Many tangents later, we return from whence we came, to Marc Parker. Like many other people I know in the world of zines, we “met” when we traded zines. I had read in a review zine that his zine was about asthma, which I’ve had since I had my first cigarettes in utero (thanks, Mom!). I couldn’t imagine a zine all about asthma, but it really was just that, with some other stuff thrown in for fun. I thought it was a pretty entertaining zine but I knew all the information that was in there. I mean, I’ve been on medication, shots, inhalers and nebulizers my whole life but for the non-asthmatic, I am sure it is a valuable resource. He really seemed to like my zine and he wrote a gushing review. He wrote to me later saying, “I can still taste your ass on my lips from that AYTD [Amusing Yourself to Death] review... heh,” which I actually thought was a creepy and gay expression.
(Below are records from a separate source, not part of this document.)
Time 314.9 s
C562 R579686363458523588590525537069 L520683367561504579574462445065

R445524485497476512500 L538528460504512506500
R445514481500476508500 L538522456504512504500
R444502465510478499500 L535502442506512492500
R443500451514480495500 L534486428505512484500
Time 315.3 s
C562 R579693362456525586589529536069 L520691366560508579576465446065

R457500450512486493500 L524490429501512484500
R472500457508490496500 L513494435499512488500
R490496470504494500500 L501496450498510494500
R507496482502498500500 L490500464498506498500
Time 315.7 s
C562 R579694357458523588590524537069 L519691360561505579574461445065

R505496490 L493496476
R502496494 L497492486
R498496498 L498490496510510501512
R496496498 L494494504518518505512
He confided in me that he got all of his asthma medication from a free clinic at an Indian Reservation because he was 1/16 Indian. How the fuck do you prove that? And why is it that the working poor don’t get free health insurance but an unemployed, freeloading loser, who is no Marc Littlefeather, gets expensive inhalers for free (on our tax dollars, by the way) because someone up his family tree fucked an Indian? Jeez Louise! I actually felt bad for him. At the time I was in the same exact boat that he was: unemployed and without health insurance. But instead of glomming off a dead ancestor’s legacy, I volunteered to be a part of an asthma research program at Bellevue Hospital, which is notorious for its mental patients. If you get HBO, they made a great documentary about Bellevue a few years ago and I can personally vouch for its authenticity. I needed the medication to survive, but it was the most frightening thing I’ve done on purpose. After a few visits I made my wife come with me to stand on line to get the discounted medication for volunteers. I could afford the co-pay on my unemployment checks though I did have to cut my doses slightly. My wife was terrified to the point where we couldn’t joke about it, though we did try to break the tension by making faces when no one was looking.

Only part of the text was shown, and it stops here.